A criminal investigation would only hinder efforts to determine the truth, and preclude any apologies. It would spur those who know the most to take the Fifth. Any prosecutions would also touch off years of partisan warfare. The lesson for occupants of the toughest government jobs—if the next administration could find people willing to fill them—would be that saving innocent lives is less important than covering their posteriors. Any hope of a civil conversation about lessons we need to learn would be dead.
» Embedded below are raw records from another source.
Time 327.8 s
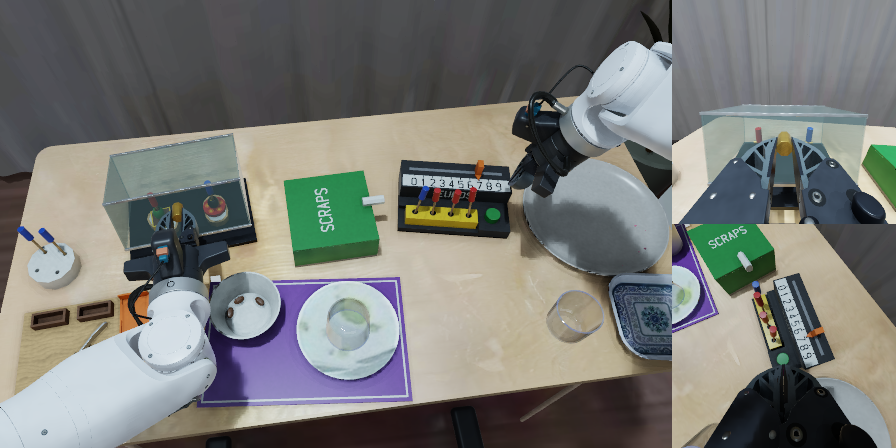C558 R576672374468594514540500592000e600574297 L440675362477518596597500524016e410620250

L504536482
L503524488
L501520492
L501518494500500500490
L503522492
Pardons would not be favors to criminals. One can argue that officials could have or should have resigned rather than implement questionable legal judgments, but there is no evidence that any high-level official acted with criminal intent. The officials involved appear to have approved only interrogation methods found legal by administration lawyers, and in particular by the Justice Department's Office of Legal Counsel (OLC). According to long tradition, the OLC is considered a sort of Supreme Court of the executive branch.
Those who have called for criminal investigations will not be easily persuaded otherwise. They include nearly 60 House Democrats and retired Maj. Gen. Anthony Taguba, who headed the Army's investigation into the Abu Ghraib torture scandal. Retired Col. Lawrence Wilkerson, who was chief of staff to the then Secretary of State Colin Powell, has suggested that administration lawyers could be prosecuted in a foreign court (even though his old boss could find himself vulnerable as well). Former White House press secretary Scott McClellan told ABC News that he now thinks the administration has engaged in torture.
But Congress has defined torture very narrowly. The OLC has advised officials since 2002 that some highly coercive methods—including waterboarding, which is assailed by most of the world as torture—do not violate the federal anti-torture law. Until mid-2006, the OLC also advised that interrogators could ignore the 1949 Geneva Conventions' far more sweeping ban on all "cruel" and "humiliating and degrading" treatment of prisoners. The lawyers found, and Bush declared, that Geneva did not protect stateless terrorists, such as members of Al Qaeda.
Then five Supreme Court justices gave the administration a nasty surprise. Rejecting the views of a federal appeals court, President Bush, the OLC and four other Supreme Court justices, the majority held that Geneva does protect Qaeda members and other Guantánamo detainees. This brought into play the federal War Crimes Act, under which Geneva violations can be prosecuted as federal crimes.
But any such prosecutions would probably fail. Congress has retroactively amended the War Crimes Act to block any prosecutions for brutal interrogation methods short of torture. And officials could raise a nearly airtight defense of good-faith reliance on advice of counsel—OLC memos on approved methods would be like "get out of jail free" cards.
Of course, if he carries out pardons, Bush will be attacked for cronyism and accused of a cover-up. But one of the main beneficiaries would be the next president. Absent pardons, pressure to go after GOP "war criminals" would make it very hard to unite Americans of all stripes behind solutions to the many economic and social challenges facing the country. No new president—especially if he turns out to be Barack Obama, who has made such a point of getting beyond partisan bickering—needs that.
1 comment:
I was in South Africa during a lot of their truth & reconciliation hearings, at the time it seemed a good idea, but looking at the way things have gone there since you wonder if it was the right answer.
Prosecution, even if it ends in acquital or a not guilty verdict, signs a signal out/draws a line in the sand for future conduct.